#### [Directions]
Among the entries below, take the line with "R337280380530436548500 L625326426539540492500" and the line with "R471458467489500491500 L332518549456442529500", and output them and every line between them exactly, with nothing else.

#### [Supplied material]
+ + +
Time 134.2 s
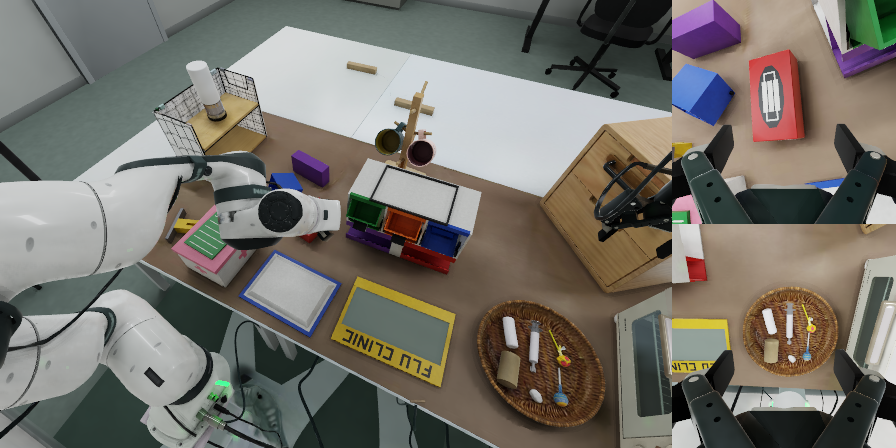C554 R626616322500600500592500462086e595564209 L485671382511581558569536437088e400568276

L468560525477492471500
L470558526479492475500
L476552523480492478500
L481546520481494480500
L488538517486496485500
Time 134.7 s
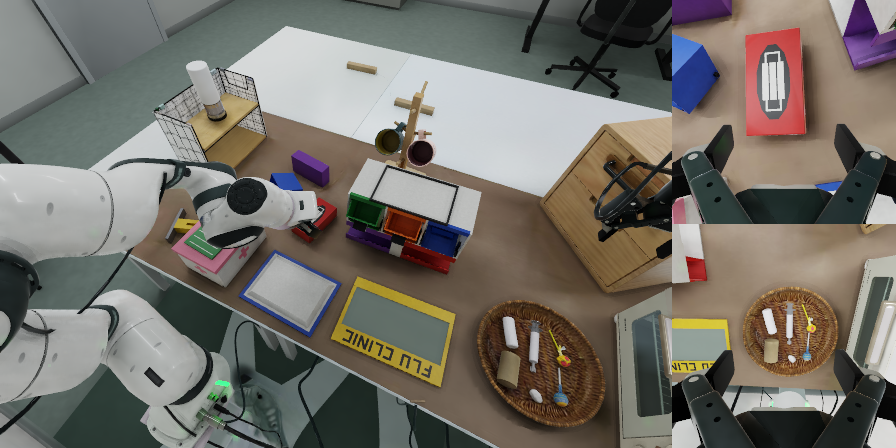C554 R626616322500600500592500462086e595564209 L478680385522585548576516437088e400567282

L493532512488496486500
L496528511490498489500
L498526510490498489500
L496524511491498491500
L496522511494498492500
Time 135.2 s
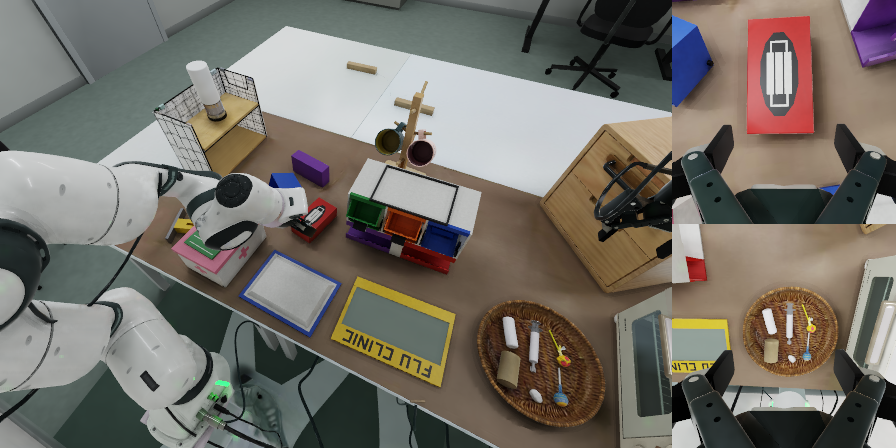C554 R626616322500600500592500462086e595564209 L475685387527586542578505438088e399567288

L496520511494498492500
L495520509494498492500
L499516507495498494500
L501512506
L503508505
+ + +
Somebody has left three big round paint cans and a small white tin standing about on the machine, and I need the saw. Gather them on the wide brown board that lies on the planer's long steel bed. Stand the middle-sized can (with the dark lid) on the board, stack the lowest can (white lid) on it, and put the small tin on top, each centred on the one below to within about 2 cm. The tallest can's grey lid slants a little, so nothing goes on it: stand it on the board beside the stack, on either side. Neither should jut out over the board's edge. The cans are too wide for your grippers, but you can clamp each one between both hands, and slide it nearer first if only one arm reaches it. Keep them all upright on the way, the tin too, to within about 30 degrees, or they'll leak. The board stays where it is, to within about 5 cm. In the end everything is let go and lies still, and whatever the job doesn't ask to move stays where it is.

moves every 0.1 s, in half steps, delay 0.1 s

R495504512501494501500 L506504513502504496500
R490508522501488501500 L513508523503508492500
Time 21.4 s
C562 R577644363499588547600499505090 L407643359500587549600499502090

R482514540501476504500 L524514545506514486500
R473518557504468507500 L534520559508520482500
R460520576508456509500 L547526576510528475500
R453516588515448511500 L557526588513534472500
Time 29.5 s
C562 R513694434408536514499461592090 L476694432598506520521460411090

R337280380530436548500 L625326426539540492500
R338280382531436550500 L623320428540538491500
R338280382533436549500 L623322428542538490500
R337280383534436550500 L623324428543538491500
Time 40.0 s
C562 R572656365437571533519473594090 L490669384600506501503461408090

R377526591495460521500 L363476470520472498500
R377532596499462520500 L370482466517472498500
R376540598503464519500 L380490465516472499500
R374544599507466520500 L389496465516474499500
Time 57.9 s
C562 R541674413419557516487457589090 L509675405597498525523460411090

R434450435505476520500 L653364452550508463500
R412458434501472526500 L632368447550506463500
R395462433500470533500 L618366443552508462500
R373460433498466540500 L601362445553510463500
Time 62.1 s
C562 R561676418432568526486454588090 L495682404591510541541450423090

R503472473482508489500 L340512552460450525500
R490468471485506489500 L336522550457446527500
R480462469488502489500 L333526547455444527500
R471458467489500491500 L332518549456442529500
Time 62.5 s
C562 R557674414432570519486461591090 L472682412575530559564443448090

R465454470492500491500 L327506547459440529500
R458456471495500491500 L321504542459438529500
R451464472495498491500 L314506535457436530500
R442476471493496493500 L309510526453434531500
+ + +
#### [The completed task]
R337280380530436548500 L625326426539540492500
R338280382531436550500 L623320428540538491500
R338280382533436549500 L623322428542538490500
R337280383534436550500 L623324428543538491500
Time 40.0 s
C562 R572656365437571533519473594090 L490669384600506501503461408090

R377526591495460521500 L363476470520472498500
R377532596499462520500 L370482466517472498500
R376540598503464519500 L380490465516472499500
R374544599507466520500 L389496465516474499500
Time 57.9 s
C562 R541674413419557516487457589090 L509675405597498525523460411090

R434450435505476520500 L653364452550508463500
R412458434501472526500 L632368447550506463500
R395462433500470533500 L618366443552508462500
R373460433498466540500 L601362445553510463500
Time 62.1 s
C562 R561676418432568526486454588090 L495682404591510541541450423090

R503472473482508489500 L340512552460450525500
R490468471485506489500 L336522550457446527500
R480462469488502489500 L333526547455444527500
R471458467489500491500 L332518549456442529500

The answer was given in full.